#!/usr/bin/env python3

import math
from typing import Optional

import torch
from linear_operator.operators import LowRankRootLinearOperator, MatmulLinearOperator, RootLinearOperator
from torch import Tensor

from ..models import exact_prediction_strategies
from .kernel import Kernel


class RFFKernel(Kernel):
    r"""
    Computes a covariance matrix based on Random Fourier Features with the RBFKernel.

    Random Fourier features was originally proposed in
    'Random Features for Large-Scale Kernel Machines' by Rahimi and Recht (2008).
    Instead of the shifted cosine features from Rahimi and Recht (2008), we use
    the sine and cosine features which is a lower-variance estimator --- see
    'On the Error of Random Fourier Features' by Sutherland and Schneider (2015).

    By Bochner's theorem, any continuous kernel :math:`k` is positive definite
    if and only if it is the Fourier transform of a non-negative measure :math:`p(\omega)`, i.e.

    .. math::
        \begin{equation}
            k(x, x') = k(x - x') = \int p(\omega) e^{i(\omega^\top (x - x'))} d\omega.
        \end{equation}

    where :math:`p(\omega)` is a normalized probability measure if :math:`k(0)=1`.

    For the RBF kernel,

    .. math::
        \begin{equation}
        k(\Delta) = \exp{(-\frac{\Delta^2}{2\sigma^2})}$ and $p(\omega) = \exp{(-\frac{\sigma^2\omega^2}{2})}
        \end{equation}

    where :math:`\Delta = x - x'`.

    Given datapoint :math:`x\in \mathbb{R}^d`, we can construct its random Fourier features
    :math:`z(x) \in \mathbb{R}^{2D}` by

    .. math::
        \begin{equation}
        z(x) = \sqrt{\frac{1}{D}}
        \begin{bmatrix}
            \cos(\omega_1^\top x)\\
            \sin(\omega_1^\top x)\\
            \cdots \\
            \cos(\omega_D^\top x)\\
            \sin(\omega_D^\top x)
        \end{bmatrix}, \omega_1, \ldots, \omega_D \sim p(\omega)
        \end{equation}

    such that we have an unbiased Monte Carlo estimator

    .. math::
        \begin{equation}
            k(x, x') = k(x - x') \approx z(x)^\top z(x') = \frac{1}{D}\sum_{i=1}^D \cos(\omega_i^\top (x - x')).
        \end{equation}

    .. note::
        When this kernel is used in batch mode, the random frequencies are drawn
        independently across the batch dimension as well by default.

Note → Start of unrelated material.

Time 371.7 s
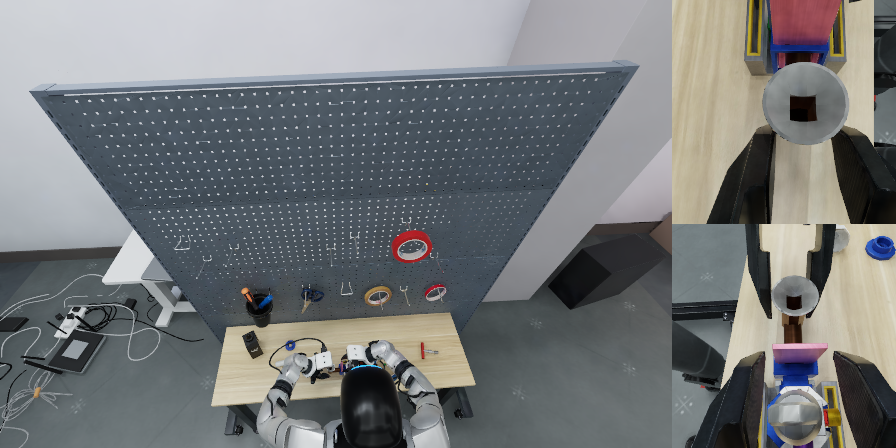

    :param num_samples: Number of random frequencies to draw. This is :math:`D` in the above
        papers. This will produce :math:`D` sine features and :math:`D` cosine
        features for a total of :math:`2D` random Fourier features.
    :type num_samples: int
    :param num_dims: (Default `None`.) Dimensionality of the data space.
        This is :math:`d` in the above papers. Note that if you want an
        independent lengthscale for each dimension, set `ard_num_dims` equal to
        `num_dims`. If unspecified, it will be inferred the first time `forward`
        is called.
    :type num_dims: int, optional

    :var torch.Tensor randn_weights: The random frequencies that are drawn once and then fixed.

    Example:

        >>> # This will infer `num_dims` automatically
        >>> kernel= gpytorch.kernels.RFFKernel(num_samples=5)
        >>> x = torch.randn(10, 3)
        >>> kxx = kernel(x, x).to_dense()
        >>> print(kxx.randn_weights.size())
        torch.Size([3, 5])

    """

    has_lengthscale = True

    def __init__(self, num_samples: int, num_dims: Optional[int] = None, **kwargs):
        super().__init__(**kwargs)
        self.num_samples = num_samples
        if num_dims is not None:
            self._init_weights(num_dims, num_samples)

    def _init_weights(
        self, num_dims: Optional[int] = None, num_samples: Optional[int] = None, randn_weights: Optional[Tensor] = None
    ):
        if num_dims is not None and num_samples is not None:
            d = num_dims
            D = num_samples
        if randn_weights is None:
            randn_shape = torch.Size([*self._batch_shape, d, D])
            randn_weights = torch.randn(
                randn_shape, dtype=self.raw_lengthscale.dtype, device=self.raw_lengthscale.device
            )
        self.register_buffer("randn_weights", randn_weights)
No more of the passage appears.